Gaara caught himself talking about finding her the space and subjects for long-term tests and studies that, if implemented, would keep her there for months—but if she noticed, she didn't argue against the idea.
Once she was at work he sat and replicated their notes from memory, down to every last detail. If she decided to leave, Sand would retain this bit of knowledge to work with. But he still rolled the scrolls up, wrapped them in oilcloth, and buried the bundle where it wouldn't be found—deep below the wall where they sat every morning. She'd trusted him with her idea in the same way she'd trusted his letter to her mentor wouldn't result in her being branded a deserter, and Gaara, ever-increasingly loath to let her down, wanted to feel her trust was well-placed.
ooo
Leaf's teams arrived home three days later without Sakura, but with a scroll addressed to the Hokage. Tsunade read it standing—then sat to read it again. "Here," she finally said, and handed it to Shizune. "Tell me if I should laugh or be offended."
Shizune arched an eyebrow but accepted the scroll.
You've trained your student well. I can't help but wonder if she would be better suited to remain here than at Leaf. I will consider returning her if I feel your need for her there is greater than ours. You need not worry. I will keep her safe. I suspect you knew that when you sent her.
The younger medic gave a low whistle. "He's an arrogant one, isn't he?"
Tsunade sighed. "He's exactly the kind of man he needs to be." The letter'd even put the blame for Sakura's absence squarely on his shoulders; that way, there could be no reprisals against Sakura for her reticence. As long as Gaara really was doing this at Sakura's behest (instead of holding her hostage), Tsunade could breathe a bit easier. "Though if he were any less subtle . . ."
"He needs to worry less about subtlety and more about politeness," Shizune glowered.
"Not in this case." His message was couched in doublespeak to keep Sakura safe, wrapped in antagonism to thinly mask his intentions. Any more open and everyone involved would be at risk.
Shizune glanced over the scroll again—then jerked as Tsunade's relative calmness registered. "Wait. You knew this would happen?"
"Suspected," Tsunade said in a low voice. Unfettered, the Uchiha could be anywhere.
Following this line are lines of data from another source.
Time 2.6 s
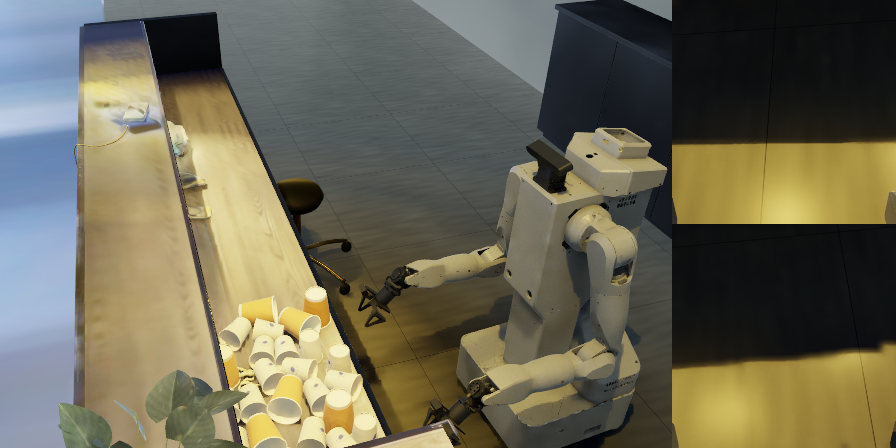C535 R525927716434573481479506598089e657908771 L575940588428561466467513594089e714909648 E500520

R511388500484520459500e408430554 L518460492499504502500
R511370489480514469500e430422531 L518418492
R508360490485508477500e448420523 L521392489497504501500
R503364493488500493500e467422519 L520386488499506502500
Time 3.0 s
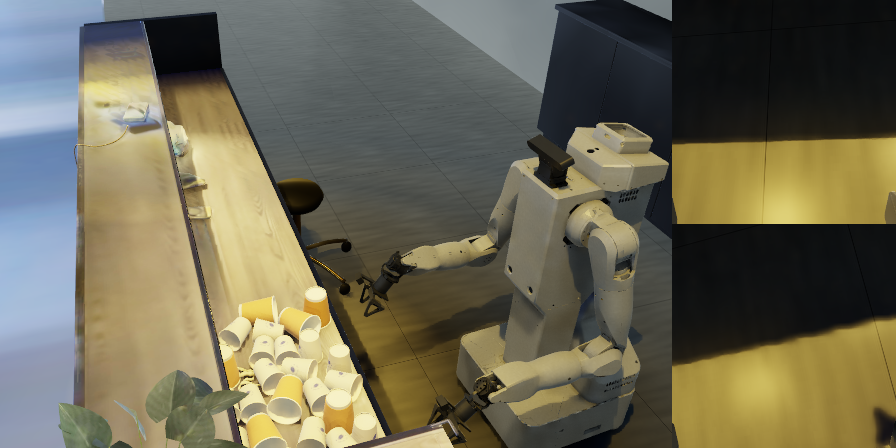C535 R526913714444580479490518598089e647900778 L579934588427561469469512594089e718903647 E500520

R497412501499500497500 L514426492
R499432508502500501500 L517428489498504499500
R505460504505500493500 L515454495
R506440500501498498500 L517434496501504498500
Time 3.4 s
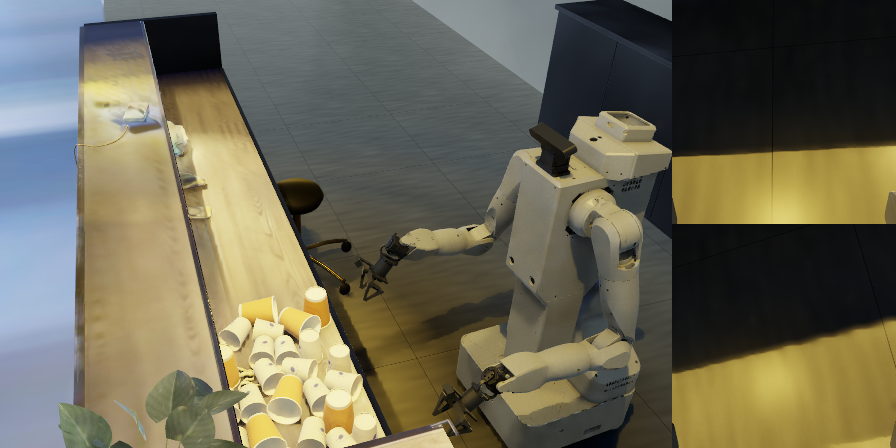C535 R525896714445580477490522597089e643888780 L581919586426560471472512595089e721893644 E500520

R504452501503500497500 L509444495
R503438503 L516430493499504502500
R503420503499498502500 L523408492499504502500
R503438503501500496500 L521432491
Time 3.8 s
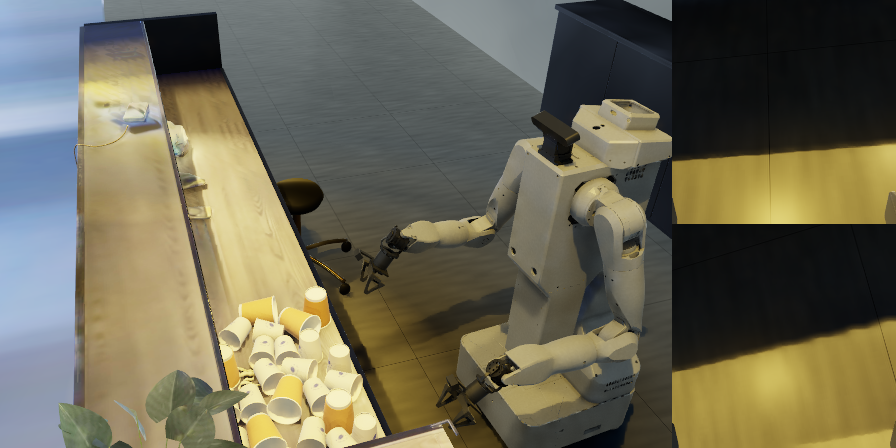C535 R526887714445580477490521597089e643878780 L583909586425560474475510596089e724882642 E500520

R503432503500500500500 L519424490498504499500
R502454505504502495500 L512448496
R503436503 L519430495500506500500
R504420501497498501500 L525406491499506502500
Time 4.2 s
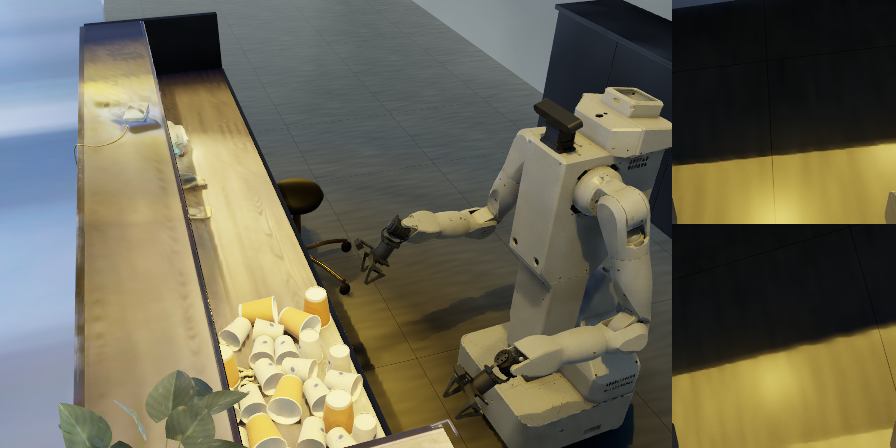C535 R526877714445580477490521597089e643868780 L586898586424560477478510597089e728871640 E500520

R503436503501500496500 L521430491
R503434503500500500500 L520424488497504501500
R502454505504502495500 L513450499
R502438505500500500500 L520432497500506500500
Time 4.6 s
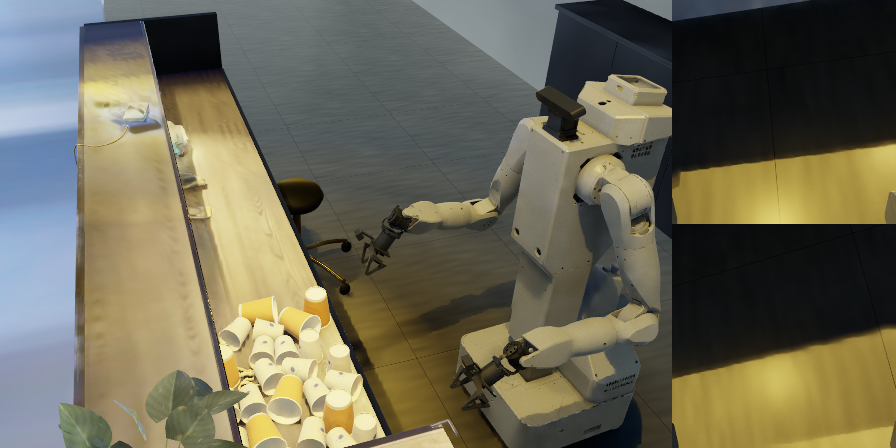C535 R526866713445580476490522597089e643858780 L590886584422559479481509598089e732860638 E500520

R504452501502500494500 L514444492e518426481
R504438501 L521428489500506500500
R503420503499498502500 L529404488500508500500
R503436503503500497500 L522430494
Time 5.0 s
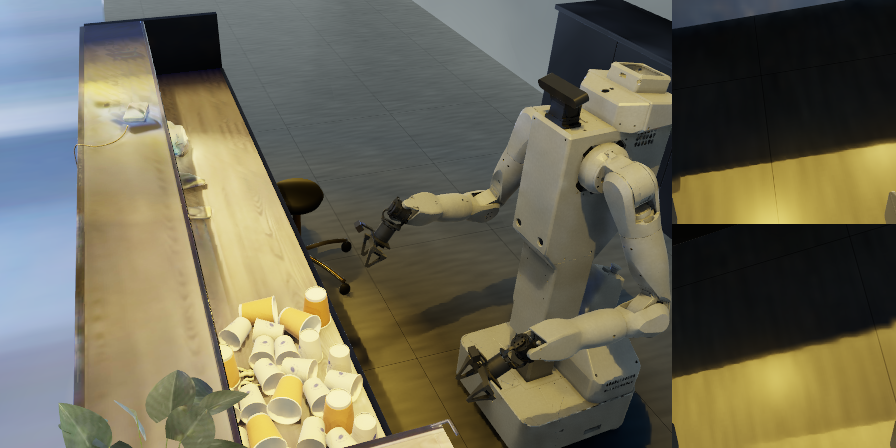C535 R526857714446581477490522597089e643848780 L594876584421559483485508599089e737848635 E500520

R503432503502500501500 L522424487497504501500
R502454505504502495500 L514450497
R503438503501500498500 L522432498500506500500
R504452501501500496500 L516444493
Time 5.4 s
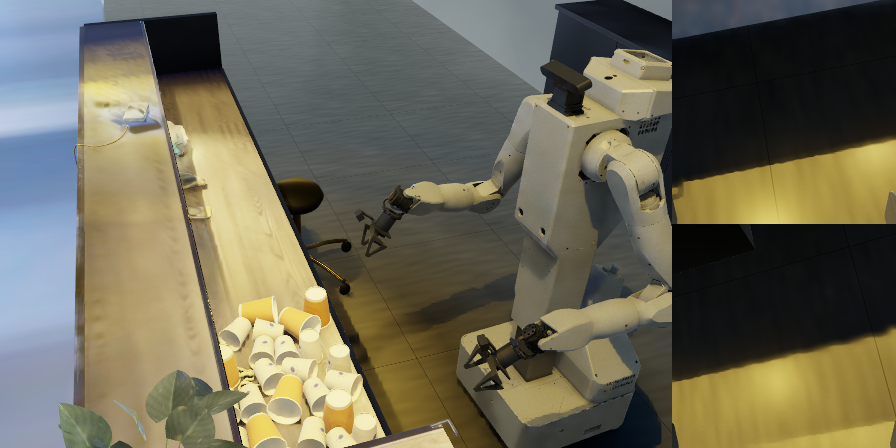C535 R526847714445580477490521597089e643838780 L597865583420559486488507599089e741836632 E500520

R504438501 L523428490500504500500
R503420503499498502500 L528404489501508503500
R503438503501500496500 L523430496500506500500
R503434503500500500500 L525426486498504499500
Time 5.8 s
"How?" pressed Shizune, and Tsuande turned to her, smiling bitterly.
"Because the Kazekage has never made a secret of his past, and because his brother and sister have been around enough that I've learned all their birthdays. And because I can count." Tsunade sighed again—in relief as much as anything else, however much she'd expected this end, or hoped for it—and then went to personally inform the last Uchiha that his nuptials were indefinitely postponed.